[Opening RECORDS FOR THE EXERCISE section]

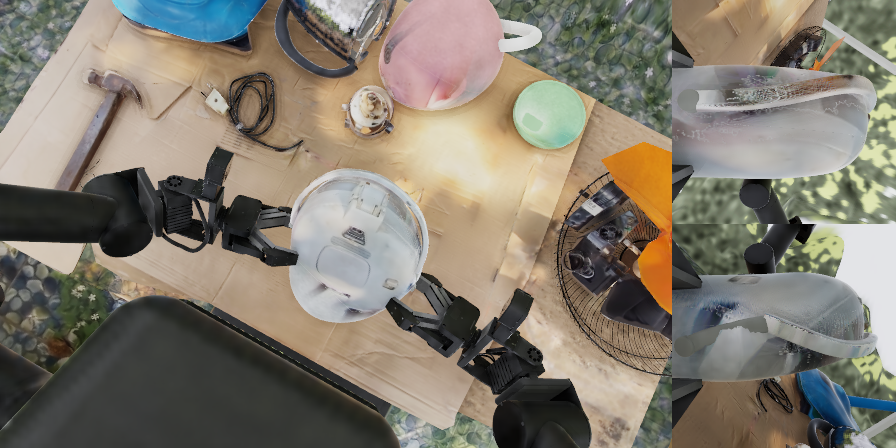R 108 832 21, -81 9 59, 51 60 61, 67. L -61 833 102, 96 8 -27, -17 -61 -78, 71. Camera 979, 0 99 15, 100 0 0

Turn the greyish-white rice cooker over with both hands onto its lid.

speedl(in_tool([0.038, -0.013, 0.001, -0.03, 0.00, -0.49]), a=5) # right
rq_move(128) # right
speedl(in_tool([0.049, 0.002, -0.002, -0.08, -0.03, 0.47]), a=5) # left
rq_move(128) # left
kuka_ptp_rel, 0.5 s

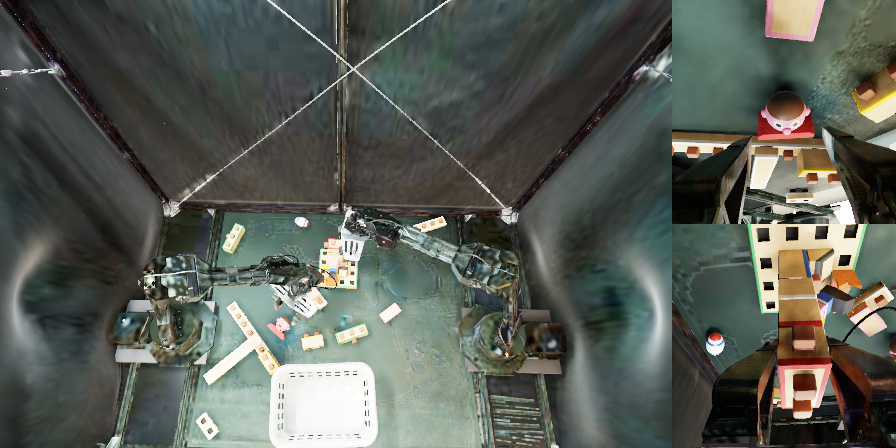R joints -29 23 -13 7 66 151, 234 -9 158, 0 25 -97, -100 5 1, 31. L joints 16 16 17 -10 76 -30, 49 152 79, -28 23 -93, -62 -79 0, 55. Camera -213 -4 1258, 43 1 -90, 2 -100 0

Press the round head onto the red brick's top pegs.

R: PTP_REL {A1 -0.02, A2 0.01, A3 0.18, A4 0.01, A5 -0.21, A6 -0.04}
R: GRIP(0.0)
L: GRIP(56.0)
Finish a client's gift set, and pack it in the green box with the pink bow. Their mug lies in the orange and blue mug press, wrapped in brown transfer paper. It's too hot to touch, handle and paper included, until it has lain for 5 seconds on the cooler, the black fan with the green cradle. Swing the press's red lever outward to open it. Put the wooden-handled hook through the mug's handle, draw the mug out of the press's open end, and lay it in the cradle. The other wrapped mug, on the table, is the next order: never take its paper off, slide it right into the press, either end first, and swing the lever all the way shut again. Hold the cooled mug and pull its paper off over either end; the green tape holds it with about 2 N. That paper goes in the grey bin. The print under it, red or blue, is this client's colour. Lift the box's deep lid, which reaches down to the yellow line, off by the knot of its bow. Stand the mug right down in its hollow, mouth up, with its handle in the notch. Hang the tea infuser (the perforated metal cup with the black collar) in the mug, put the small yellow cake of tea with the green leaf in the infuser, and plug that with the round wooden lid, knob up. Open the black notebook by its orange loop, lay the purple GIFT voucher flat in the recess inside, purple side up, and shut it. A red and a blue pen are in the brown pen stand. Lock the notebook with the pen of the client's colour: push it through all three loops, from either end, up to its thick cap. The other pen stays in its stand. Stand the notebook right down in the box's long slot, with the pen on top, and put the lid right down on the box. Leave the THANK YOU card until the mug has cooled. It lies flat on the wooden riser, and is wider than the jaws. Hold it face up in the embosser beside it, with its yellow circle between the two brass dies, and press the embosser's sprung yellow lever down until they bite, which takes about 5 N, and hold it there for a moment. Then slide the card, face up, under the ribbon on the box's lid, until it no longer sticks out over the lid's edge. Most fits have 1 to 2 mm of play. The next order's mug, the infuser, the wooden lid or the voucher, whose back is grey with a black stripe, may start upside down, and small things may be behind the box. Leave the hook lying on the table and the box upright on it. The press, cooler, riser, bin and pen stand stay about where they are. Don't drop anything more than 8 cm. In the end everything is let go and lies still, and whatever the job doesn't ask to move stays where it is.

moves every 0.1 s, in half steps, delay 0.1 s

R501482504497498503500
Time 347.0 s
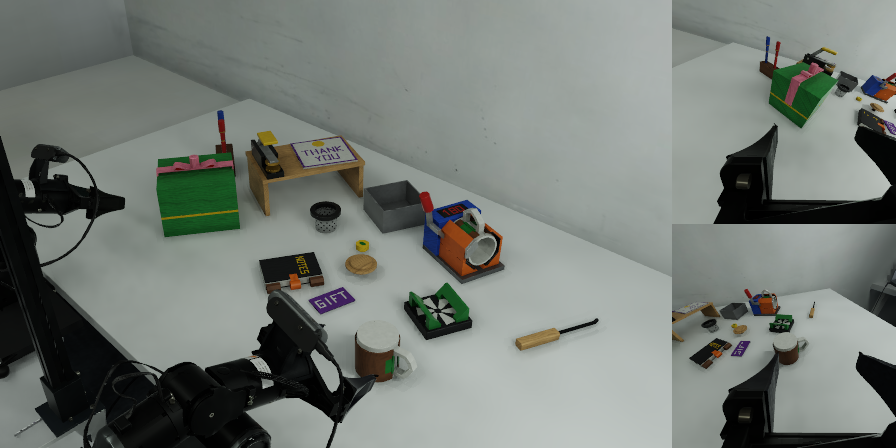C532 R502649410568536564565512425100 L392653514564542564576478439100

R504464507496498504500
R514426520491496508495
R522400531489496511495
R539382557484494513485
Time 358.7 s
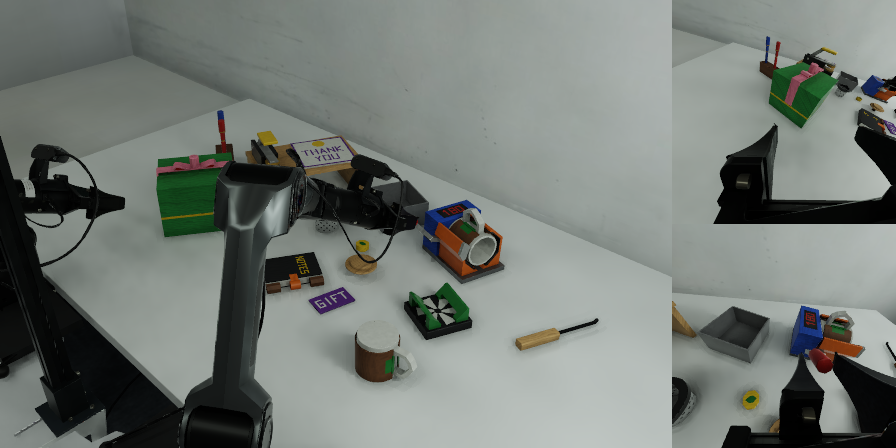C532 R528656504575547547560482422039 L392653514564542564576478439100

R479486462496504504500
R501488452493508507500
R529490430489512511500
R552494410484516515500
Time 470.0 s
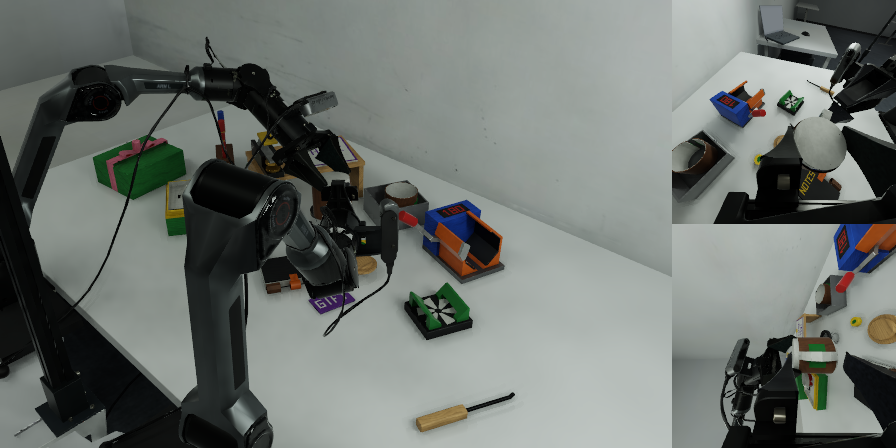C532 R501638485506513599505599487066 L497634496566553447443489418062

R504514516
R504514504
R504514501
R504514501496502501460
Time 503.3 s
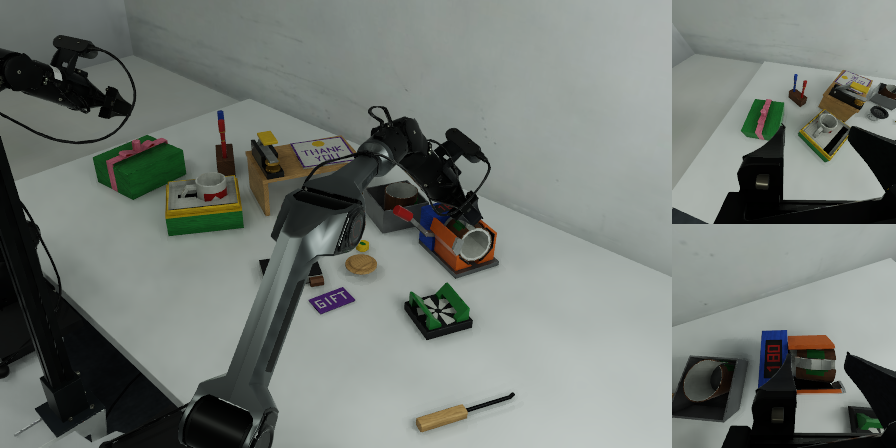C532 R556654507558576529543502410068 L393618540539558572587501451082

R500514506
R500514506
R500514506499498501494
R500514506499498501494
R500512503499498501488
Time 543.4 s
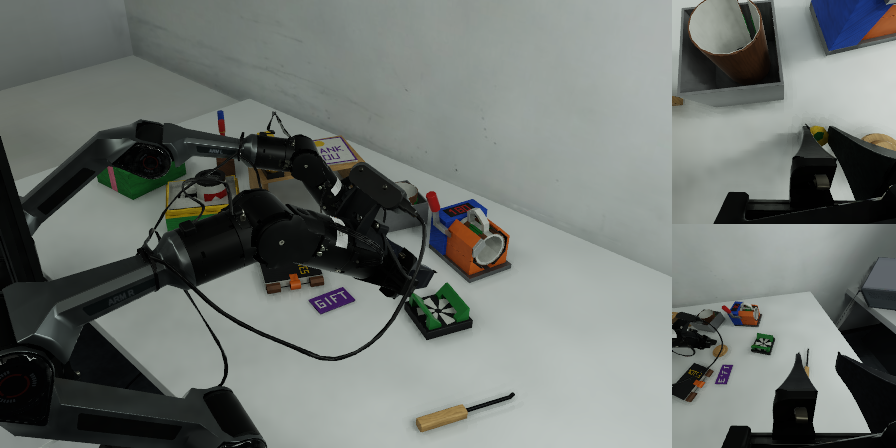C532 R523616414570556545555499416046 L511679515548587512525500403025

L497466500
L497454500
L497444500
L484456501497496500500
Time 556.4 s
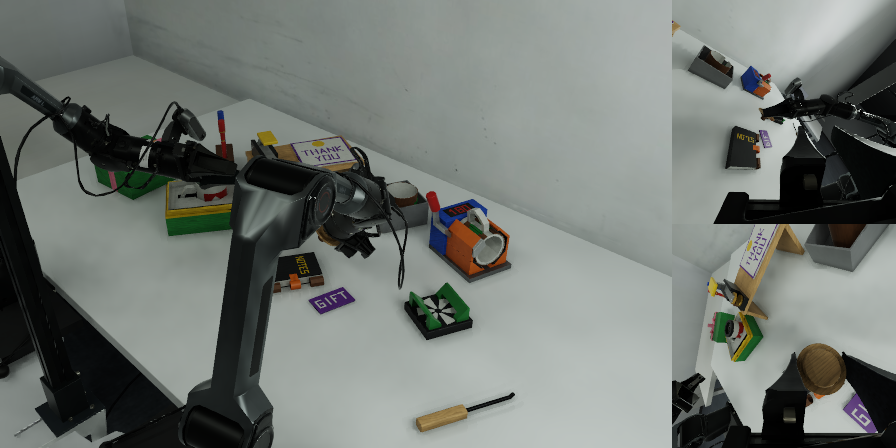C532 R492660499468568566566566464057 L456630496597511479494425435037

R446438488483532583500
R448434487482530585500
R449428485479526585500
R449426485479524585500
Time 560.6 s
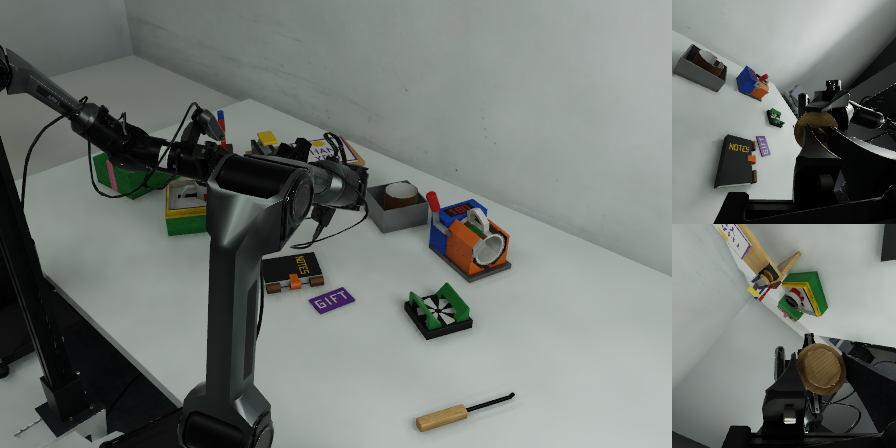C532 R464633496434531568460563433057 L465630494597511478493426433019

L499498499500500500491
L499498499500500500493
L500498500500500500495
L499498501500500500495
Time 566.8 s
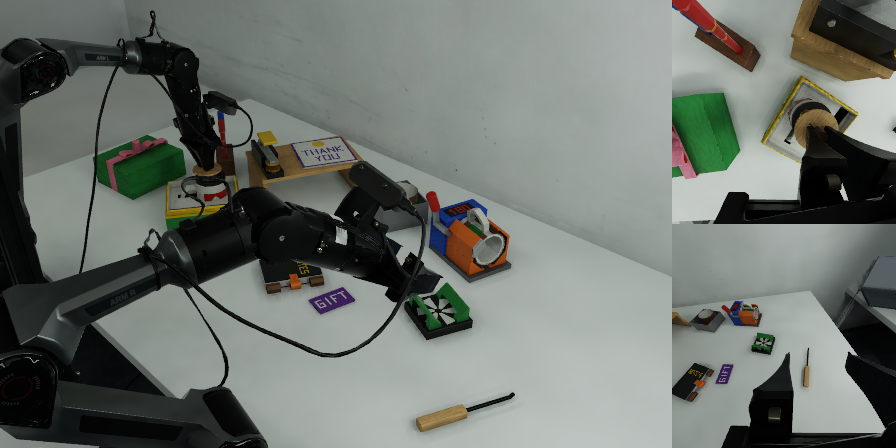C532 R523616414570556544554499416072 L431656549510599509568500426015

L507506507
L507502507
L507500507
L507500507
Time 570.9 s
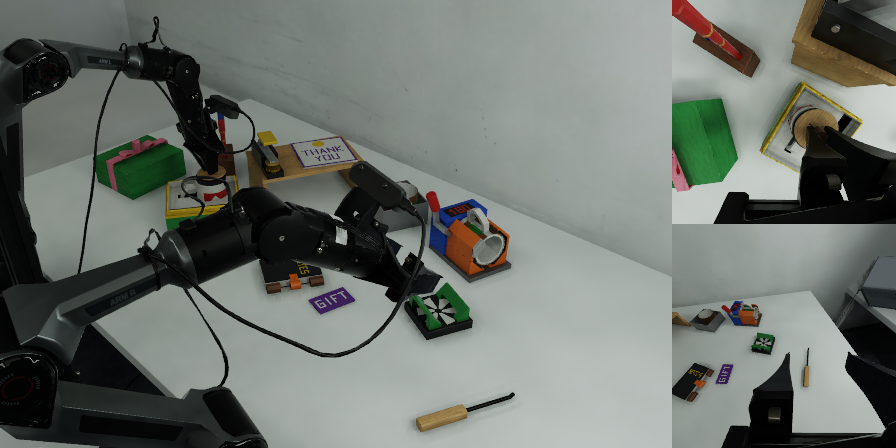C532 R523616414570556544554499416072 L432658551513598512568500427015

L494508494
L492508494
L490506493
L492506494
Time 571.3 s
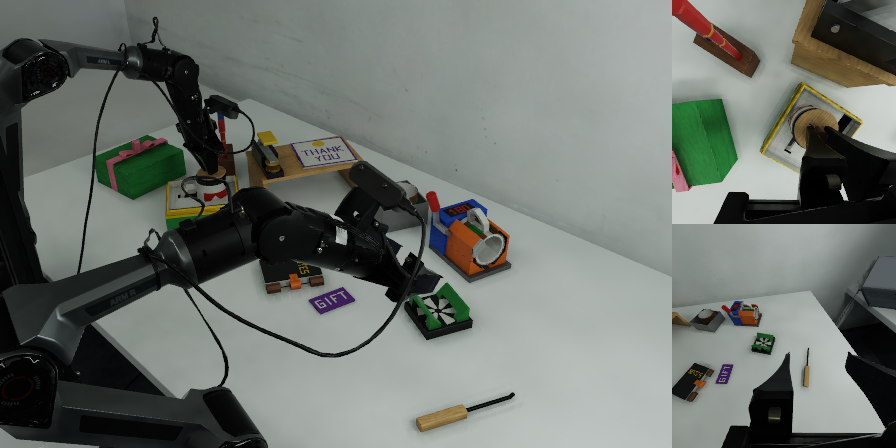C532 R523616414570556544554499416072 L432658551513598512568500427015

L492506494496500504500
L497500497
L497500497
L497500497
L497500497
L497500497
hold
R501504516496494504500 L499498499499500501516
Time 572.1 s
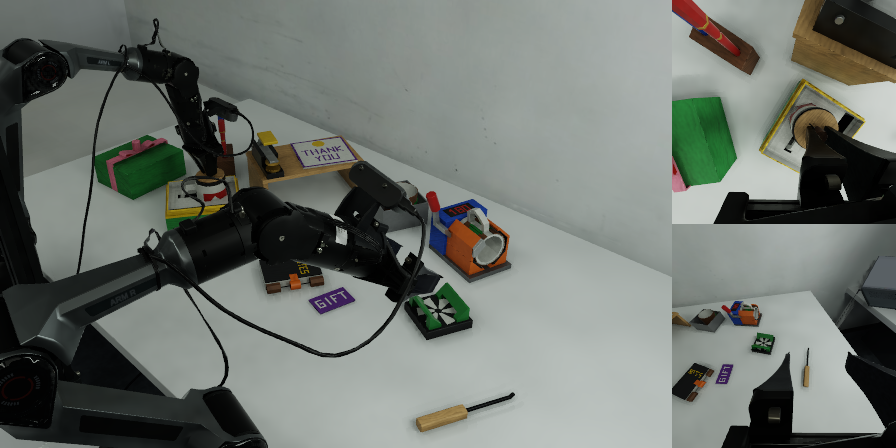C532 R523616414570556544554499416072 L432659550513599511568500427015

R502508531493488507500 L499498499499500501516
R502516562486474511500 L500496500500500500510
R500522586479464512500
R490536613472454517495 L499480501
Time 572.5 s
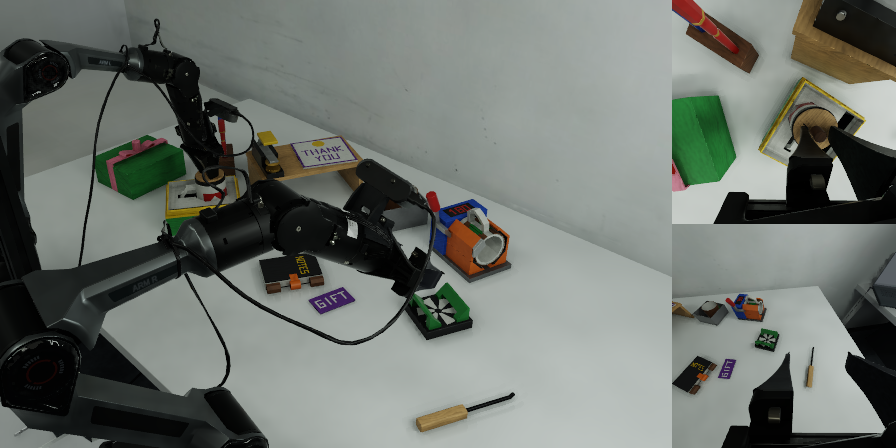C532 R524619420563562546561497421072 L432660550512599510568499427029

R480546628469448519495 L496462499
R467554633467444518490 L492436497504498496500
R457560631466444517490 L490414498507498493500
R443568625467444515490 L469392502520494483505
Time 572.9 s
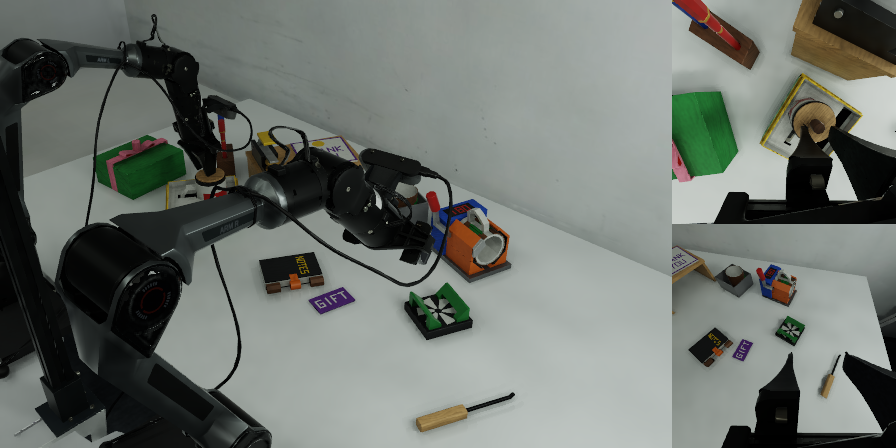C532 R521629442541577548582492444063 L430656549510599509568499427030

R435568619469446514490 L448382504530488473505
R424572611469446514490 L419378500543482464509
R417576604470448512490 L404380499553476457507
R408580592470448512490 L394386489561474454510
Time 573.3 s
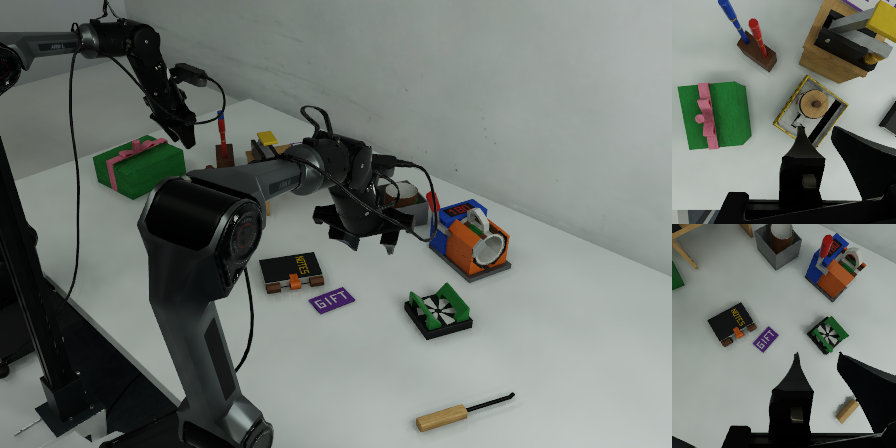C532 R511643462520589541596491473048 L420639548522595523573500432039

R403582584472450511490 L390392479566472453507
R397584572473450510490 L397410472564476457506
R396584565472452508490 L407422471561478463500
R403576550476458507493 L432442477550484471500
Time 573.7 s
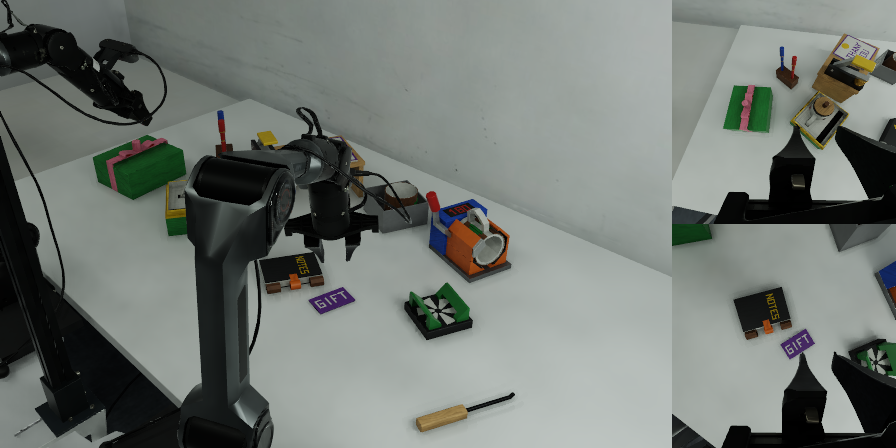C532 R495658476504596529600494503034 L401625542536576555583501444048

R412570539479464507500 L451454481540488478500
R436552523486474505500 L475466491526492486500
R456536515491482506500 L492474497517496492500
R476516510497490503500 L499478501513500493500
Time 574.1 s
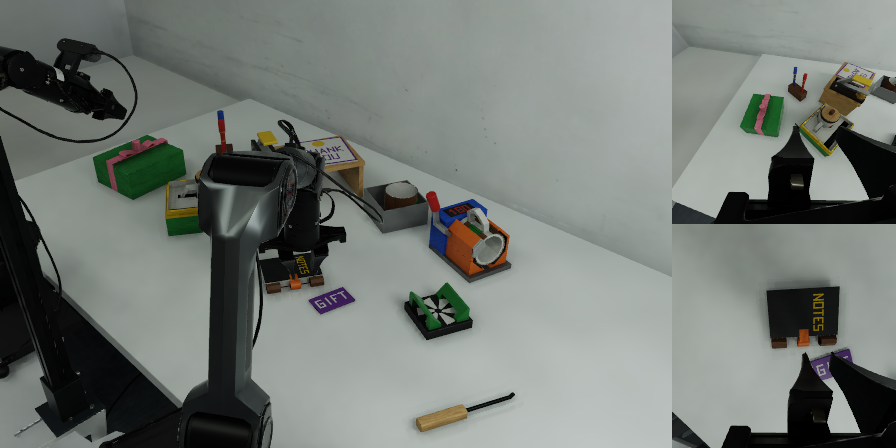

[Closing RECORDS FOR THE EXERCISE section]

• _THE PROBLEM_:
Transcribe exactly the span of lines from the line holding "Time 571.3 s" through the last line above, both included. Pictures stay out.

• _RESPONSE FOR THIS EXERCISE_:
Time 571.3 s
C532 R523616414570556544554499416072 L432658551513598512568500427015

L492506494496500504500
L497500497
L497500497
L497500497
L497500497
L497500497
hold
R501504516496494504500 L499498499499500501516
Time 572.1 s
C532 R523616414570556544554499416072 L432659550513599511568500427015

R502508531493488507500 L499498499499500501516
R502516562486474511500 L500496500500500500510
R500522586479464512500
R490536613472454517495 L499480501
Time 572.5 s
C532 R524619420563562546561497421072 L432660550512599510568499427029

R480546628469448519495 L496462499
R467554633467444518490 L492436497504498496500
R457560631466444517490 L490414498507498493500
R443568625467444515490 L469392502520494483505
Time 572.9 s
C532 R521629442541577548582492444063 L430656549510599509568499427030

R435568619469446514490 L448382504530488473505
R424572611469446514490 L419378500543482464509
R417576604470448512490 L404380499553476457507
R408580592470448512490 L394386489561474454510
Time 573.3 s
C532 R511643462520589541596491473048 L420639548522595523573500432039

R403582584472450511490 L390392479566472453507
R397584572473450510490 L397410472564476457506
R396584565472452508490 L407422471561478463500
R403576550476458507493 L432442477550484471500
Time 573.7 s
C532 R495658476504596529600494503034 L401625542536576555583501444048

R412570539479464507500 L451454481540488478500
R436552523486474505500 L475466491526492486500
R456536515491482506500 L492474497517496492500
R476516510497490503500 L499478501513500493500
Time 574.1 s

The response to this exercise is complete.